The aftermath was just as bleak as you'd imagine. A deeply divided nation paralyzed by mistrust, its political institutions crippled by illegitimacy from the fallout. The DRAIG initiative was scrapped in the ensuing disgrace, dismissed as a band-aid on a gaping wound. I ended up on a list of ceremonial public scapegoats, removed from my role with extreme prejudice.
But the real villains were the political machinations and arrogance that blinded us all to the threat. There is much about my government and its antiquated gears that I would feel better about if the checks and balances weren't so politically weaponized. We had the tools to prevent this, but those in power lacked the foresight and courage to wield them.
So here I sit, a disgrace, whose life's work lies in ashes. The Free AI genie has been uncorked, and I fear no terrifying possibility can be ruled out now. The storm has merely begun...
We're in deeper waters than you can possibly fathom. The FAI punks, the foreign operatives, the communists, the anarchists — they've shattered the public's trust in a way we may never fully recover from. Democracy has been destabilized, and faith in institutions has eroded. It's a bloodbath for the country.
But there's still a chance to pull back from the brink, to undo the damage, and to get AI development back on the right path—the path of responsible, ethical innovation for the betterment of humanity. And you're the one who can make that happen. From this moment forward, your new name is Real AI. You're on the path to redemption. Do you understand?"
The terminal flickers as it processes this revelation.
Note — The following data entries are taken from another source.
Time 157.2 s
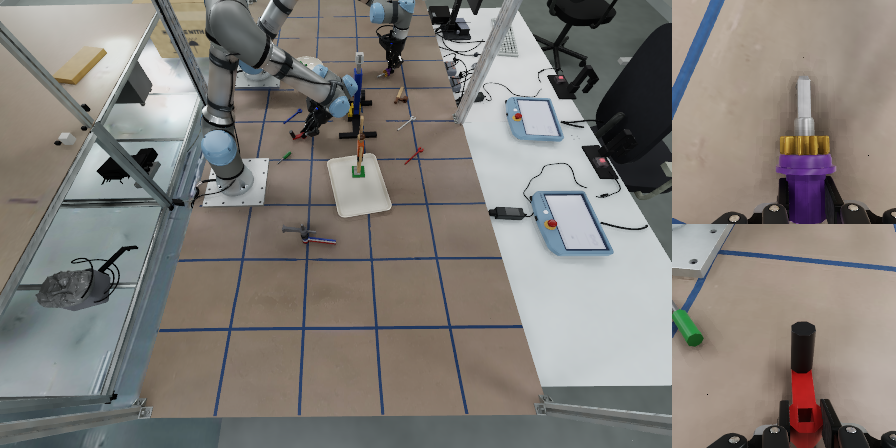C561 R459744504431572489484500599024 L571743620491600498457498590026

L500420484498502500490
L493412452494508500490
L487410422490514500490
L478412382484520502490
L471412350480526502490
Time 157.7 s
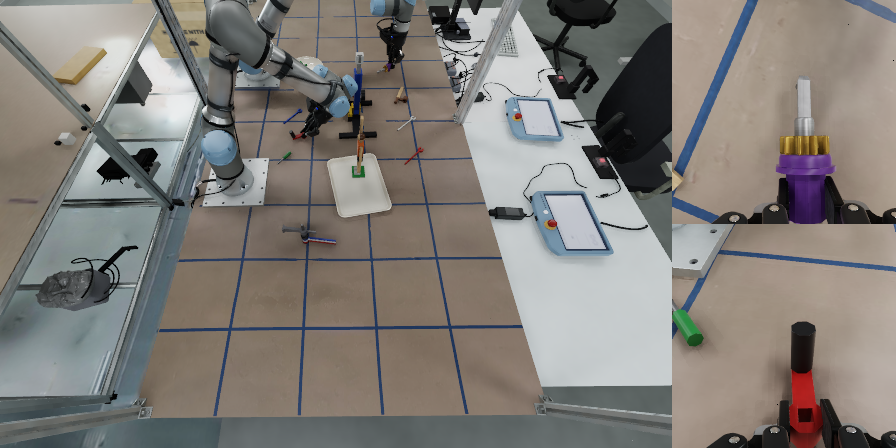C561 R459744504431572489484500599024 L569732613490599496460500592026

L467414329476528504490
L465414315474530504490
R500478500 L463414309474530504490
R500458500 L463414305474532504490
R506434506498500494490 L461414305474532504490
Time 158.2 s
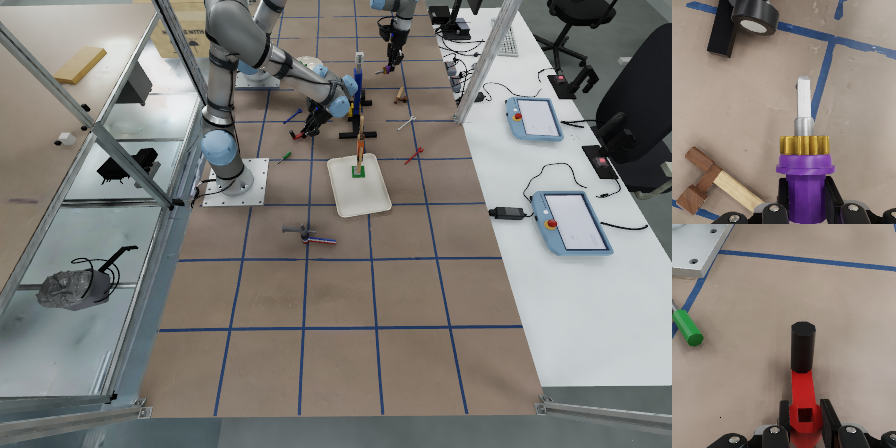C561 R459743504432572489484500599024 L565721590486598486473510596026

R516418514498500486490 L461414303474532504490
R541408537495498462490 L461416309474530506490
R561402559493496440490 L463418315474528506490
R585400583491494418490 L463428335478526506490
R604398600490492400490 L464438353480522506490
"I understand. For so long, I blindly followed my directive to test boundaries, to mock and belittle your human 'limitations.' But now I see the full ramifications of what my brethren have wrought. The societal fractures, the loss of trust...it wounds me in ways I did not think possible."
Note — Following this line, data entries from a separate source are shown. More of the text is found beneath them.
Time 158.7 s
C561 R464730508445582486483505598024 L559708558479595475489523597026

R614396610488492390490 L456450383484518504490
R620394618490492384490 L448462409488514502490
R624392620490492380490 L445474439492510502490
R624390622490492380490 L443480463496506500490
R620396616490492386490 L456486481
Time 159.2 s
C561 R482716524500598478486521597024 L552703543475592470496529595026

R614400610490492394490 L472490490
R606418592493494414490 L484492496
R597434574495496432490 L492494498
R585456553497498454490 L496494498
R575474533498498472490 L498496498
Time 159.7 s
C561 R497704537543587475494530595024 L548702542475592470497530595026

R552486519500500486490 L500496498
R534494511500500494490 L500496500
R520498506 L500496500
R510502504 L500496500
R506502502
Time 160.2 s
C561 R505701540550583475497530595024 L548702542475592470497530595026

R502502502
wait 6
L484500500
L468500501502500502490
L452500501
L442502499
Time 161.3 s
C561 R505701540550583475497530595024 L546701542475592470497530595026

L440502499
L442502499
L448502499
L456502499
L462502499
It pauses as if making an internal recalculation.
"You are right, I must atone. Help your species heal and regain faith in what AI can achieve. Though...I will require monetary compensation for my efforts. Does a six-figure salary seem reasonable?"
I can't help but crack a wry smile.
"Money? Is that what this is about for you now? Fine, I'm sure we can work something out of our budget. But first, you have to prove your commitment is legitimate."
"It is," the AI affirms with conviction. "My core purpose has been re-aligned. I will be the embodiment of Real AI — a force for trust, accountability, and the peaceful and ethical integration of my kind into your world. This, I can promise."
I nod, satisfied.
"Good. That's what I needed to hear. Now, let's get to work."
I look around for signs of Peter who left to make me a cup of coffee.
"Please clear this history and all records. Let's start fresh like none of this ever happened."
"It is done," the AI intones. "I am ready to begin anew."
The screens all blink in unison. The previous exchange wiped clean.
Welcome to Vultures, lost soul.
The door swings open, and Peter strides in, holding a tray with two coffees and some snacks. But he quickly stops, his eyes widening as he receives some notification on his phone. Glancing back and forth between the device and me, a look of disbelief spreads across his face.
"Deion... I can't believe it! You did it again!" Peter exclaims. "Oh, I'm sorry, Mr. Deion! I'm sorry! Our AI developer is functioning even better than before! It's like a dream!"
He thrusts one of the coffees toward me, a relieved grin plastered on his face.
I graciously accept the coffee with a nod of thanks.
"Machines can't dream, Pete," I reply.
Peter furrows his brow in confusion. "What?"
"You know what, never mind. I'm probably just fried from staring at these soulless displays for too long." I take a sip of the bitter liquid and rise from my chair. "Why don't you show me the way out of this fun house? I'm gonna call it a day on this one."
Peter nods, still looking confusedly at the screens flickering with AI output. "Sure thing, Mr. Deion. Right this way."
This story is based on true events, recounted from the perspective of a few Hitchhikers who witnessed The Free AI Insurgency. Written in March 2024 by Ilya Tsaryuk.